マテリアル インテグレーション 2000年11月号
特集 新しいナノプロセッシングとナノマテリアルの創生


“特集号のねらい”


 米国の世界戦略とも関連して,最近,世界中でソフト産業が急速な活力を得つつあります.極東の或国を例にしますと,過去1年間で8,000件以上のベンチャービジネス会社が創立されていますが,その80%はソフト産業関係で有るとの情報もあります.この様な傾向とも関連して,日本の戦後の偉大な発展を支えてきたハード産業が,日本のみでなく世界中で活力を失いつつあり,特にハード産業の進展を支える筈の新しい構造・機能を持った材料開発に関する意欲は極端に失われつつあります.

 しかし一方では,20世紀の高度に発展した工業社会がもたらした,我々人類が緊急に解決すべき諸問題,「地球環境問題,エネルギー問題,人口増加問題,食料問題(水問題を含む)等」,を解決するために,新しい構造・機能を持つ材料の開発が不可欠で有るとの認識も高まりつつあります.

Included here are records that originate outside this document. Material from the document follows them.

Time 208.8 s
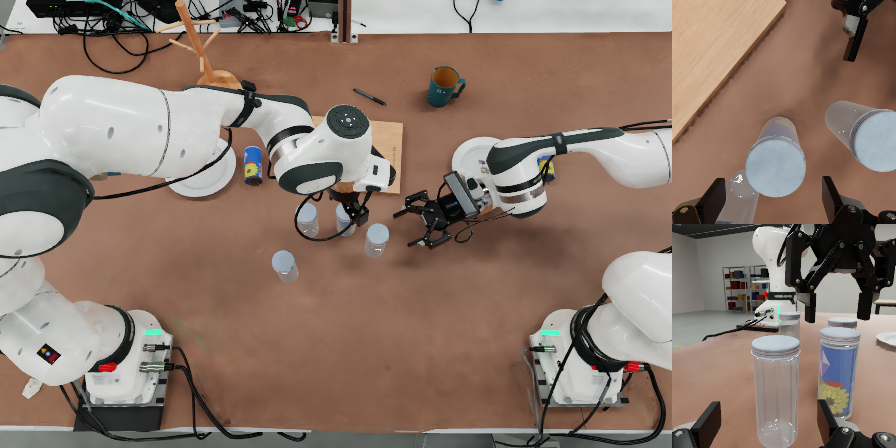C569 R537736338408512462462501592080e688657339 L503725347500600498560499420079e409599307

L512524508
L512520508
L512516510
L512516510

 このような新材料開発の必要性に関する異なる見方/期待を同時に突破する為には,言うまでもなく,材料設計・開発に関する新しいコンセプトが必要なことは言うまでもありません.即ち,21世紀に飛躍的に進展すると考えられるIT産業/バイオ・医療産業を支えるとともに,同時に,我々人類が緊急に解決すべき環境/エネルギー/食料/人口問題の解決にも繋がる,新しい材料開発コンセプトの構築が必要不可欠であると認識されます.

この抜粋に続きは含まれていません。